Managers, Professionals and certain Technicians are Skill
level 1 and 2 occupations, while Trades occupations are generally Skill level
3. Given that trade and technical roles are estimated to comprise 40% of all
457 visa applications – and they remain in acute shortages – AMMA is
particularly disappointed that the government has not explained why it is
targeting these occupations.[30]
2.29
The Australian Chamber of Commerce and Industry (ACCI) expressed concern
at the proposal to allow the Minister, by way of legislative instrument, to
exempt occupations from the labour market testing condition, without the
requirement for consultation with industry:
ACCI believes that this would create uncertainty and
confusion amongst employers as the list for exempt occupations could become a
fluid listing, prone to frequent change and not adequately communicated to
employers.[31]
2.30
The ACTU argued that all occupations should be subject to labour market
testing and proposed new section 140GBC should be removed from the Bill
altogether.
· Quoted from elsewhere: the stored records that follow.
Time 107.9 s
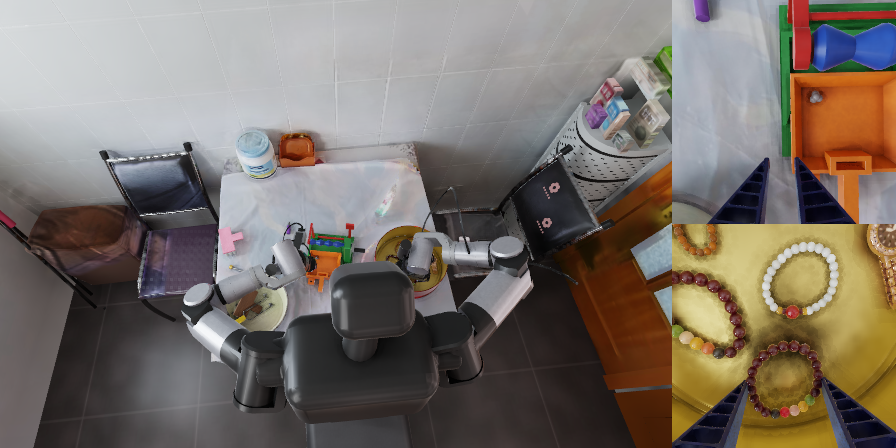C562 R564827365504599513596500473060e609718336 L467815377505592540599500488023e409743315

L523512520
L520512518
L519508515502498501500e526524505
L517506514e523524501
However, if the exemption was to remain, the ACTU recommended
'[a]t the very least...unions and other stakeholders [should] be consulted before
any decisions are made on such exemptions'.[32]
Department response
2.31
The EM provides the following rationale for the skill and occupation
exemption:
Reforms to the Subclass 457 Visa Program are designed to
address areas of greatest risk. Growth in use of the Subclass 457 Visa Program
and evidence of inappropriate use is concentrated in lower skill level and
lower paid occupations.
[Proposed n]ew section 140GBC recognises that most
occupations classified as Skill Level 1 or Skill Level 2 in ANZSCO are
generally considered to be low risk, and accordingly, allows the Minister to
exempt certain approved sponsors from the requirement to undertake labour
market testing on the basis of the skill level required for the nominated
occupation.
The legislative instrument mechanism provides the Minister
with the flexibility to specify different occupations within the 'Skill Level
1' and 'Skill Level 2' classification in ANZSCO to be exempt from labour market
testing. This would allow the Minister to make a legislative instrument to
exempt most, but not all, Skill Level 1 occupations and certain Skill Level 2
occupations.[33]
Committee view
2.32
The committee agrees with the many submissions which emphasised the important
role that the subclass 457 visa program has to play in enabling employers to
address skilled labour shortages where appropriately qualified Australian
workers are not available.[34]
2.33
Given that the 457 visa program is intended as a means of complementing
the local labour force, and not as a means of supplementing this workforce, it
would seem a central element of the scheme that it only be used in cases where
there is, in fact, a demonstrated genuine labour shortage which is unable to be
filled by Australian workers. The Australian Government has identified trends
in the subclass 457 visa program which call into question whether the scheme is
effectively achieving this.[35]
2.34
While the committee acknowledges that there was significant opposition
to the introduction of a labour market testing condition for the subclass 457
visa program, in the committee's view, the proposals in the Bill ensure that
the subclass 457 visa program provides a balance between ensuring job
opportunities for Australian workers and enabling employers to fill skilled
positions.
2.35
The committee understands that many submissions to the inquiry were critical
of the lack of a Regulation Impact Statement in relation to the amendments
proposed in Schedule 2.[36]
However, the committee notes that, on the basis of exceptional circumstances,
an exception has been granted to the requirement for a Regulation Impact
Statement for this schedule of the Bill. Instead, a post-implementation review
will be required within one to two years of the Bill's implementation.[37]
2.1
The committee appreciates that some submissions expressed reservations
about a number of specific provisions of the Bill. The committee believes that
the
post-implementation review would be the best forum in which to assess the
operation of the changes in the Bill and address any issues.
2.36
Accordingly, the committee supports the passage of the Bill.
Recommendation 1
2.37
The committee recommends that the bill be passed.